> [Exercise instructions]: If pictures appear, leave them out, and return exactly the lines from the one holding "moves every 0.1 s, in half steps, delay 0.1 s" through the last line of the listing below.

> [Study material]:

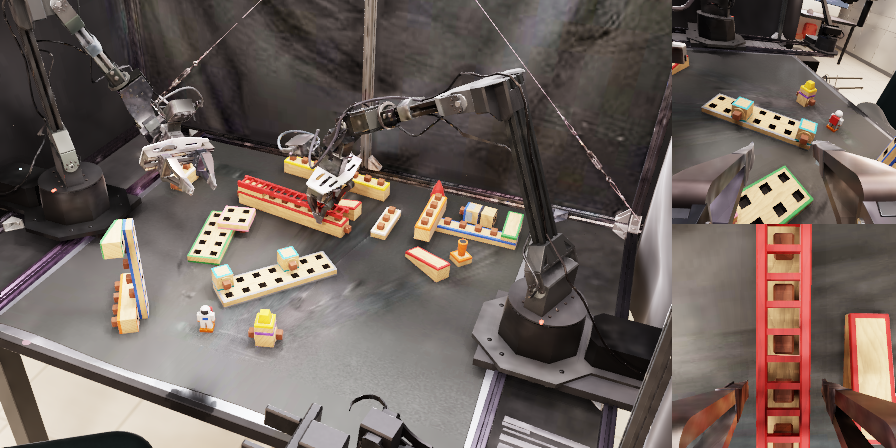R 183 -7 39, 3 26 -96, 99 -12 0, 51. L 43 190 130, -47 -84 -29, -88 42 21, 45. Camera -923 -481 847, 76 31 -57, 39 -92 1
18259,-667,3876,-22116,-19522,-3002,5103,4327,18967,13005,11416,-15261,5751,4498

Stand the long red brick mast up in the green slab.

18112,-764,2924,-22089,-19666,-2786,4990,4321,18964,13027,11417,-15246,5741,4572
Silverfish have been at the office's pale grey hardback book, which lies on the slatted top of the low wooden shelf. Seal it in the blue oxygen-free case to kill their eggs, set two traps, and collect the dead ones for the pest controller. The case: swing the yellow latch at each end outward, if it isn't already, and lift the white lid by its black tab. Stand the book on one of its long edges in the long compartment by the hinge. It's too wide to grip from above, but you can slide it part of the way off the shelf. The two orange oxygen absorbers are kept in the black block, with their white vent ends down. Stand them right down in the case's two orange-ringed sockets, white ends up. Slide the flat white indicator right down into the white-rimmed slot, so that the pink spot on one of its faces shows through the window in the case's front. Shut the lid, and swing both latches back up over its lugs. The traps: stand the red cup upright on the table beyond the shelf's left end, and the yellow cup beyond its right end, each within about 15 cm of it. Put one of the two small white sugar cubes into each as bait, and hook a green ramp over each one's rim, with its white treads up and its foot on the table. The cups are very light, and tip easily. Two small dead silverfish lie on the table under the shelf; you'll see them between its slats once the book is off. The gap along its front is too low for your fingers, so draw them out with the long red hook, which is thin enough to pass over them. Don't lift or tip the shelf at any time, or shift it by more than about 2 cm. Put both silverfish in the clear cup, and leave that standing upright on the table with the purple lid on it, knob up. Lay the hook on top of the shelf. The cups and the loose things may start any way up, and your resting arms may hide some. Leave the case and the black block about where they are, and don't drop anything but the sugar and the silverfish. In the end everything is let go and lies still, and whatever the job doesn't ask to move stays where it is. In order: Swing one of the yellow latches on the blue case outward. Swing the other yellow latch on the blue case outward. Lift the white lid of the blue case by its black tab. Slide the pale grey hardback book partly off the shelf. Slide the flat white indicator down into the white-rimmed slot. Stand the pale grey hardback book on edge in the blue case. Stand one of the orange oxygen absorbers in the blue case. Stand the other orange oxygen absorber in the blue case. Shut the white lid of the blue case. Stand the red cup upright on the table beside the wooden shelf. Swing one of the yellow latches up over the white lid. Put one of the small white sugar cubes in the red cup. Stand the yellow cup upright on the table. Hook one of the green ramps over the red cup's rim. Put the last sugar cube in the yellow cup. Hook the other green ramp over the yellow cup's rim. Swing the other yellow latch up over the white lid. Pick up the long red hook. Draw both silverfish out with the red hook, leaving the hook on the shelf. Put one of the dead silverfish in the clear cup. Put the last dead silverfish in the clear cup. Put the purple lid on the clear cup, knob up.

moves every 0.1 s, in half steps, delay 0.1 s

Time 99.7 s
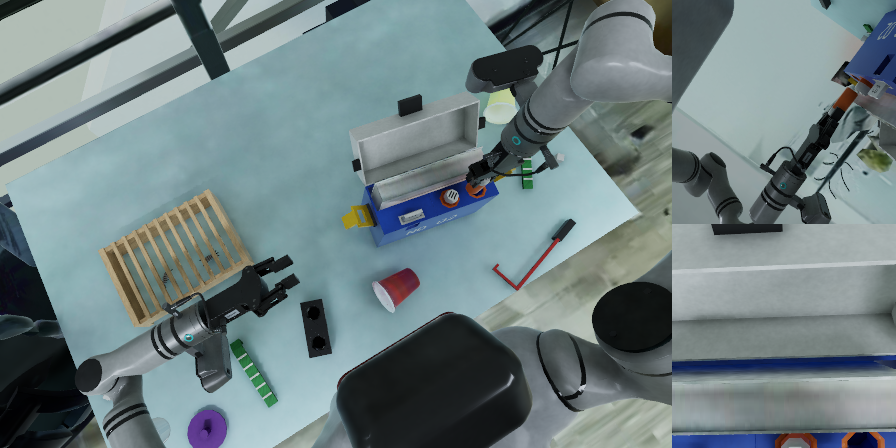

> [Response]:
moves every 0.1 s, in half steps, delay 0.1 s

Time 99.7 s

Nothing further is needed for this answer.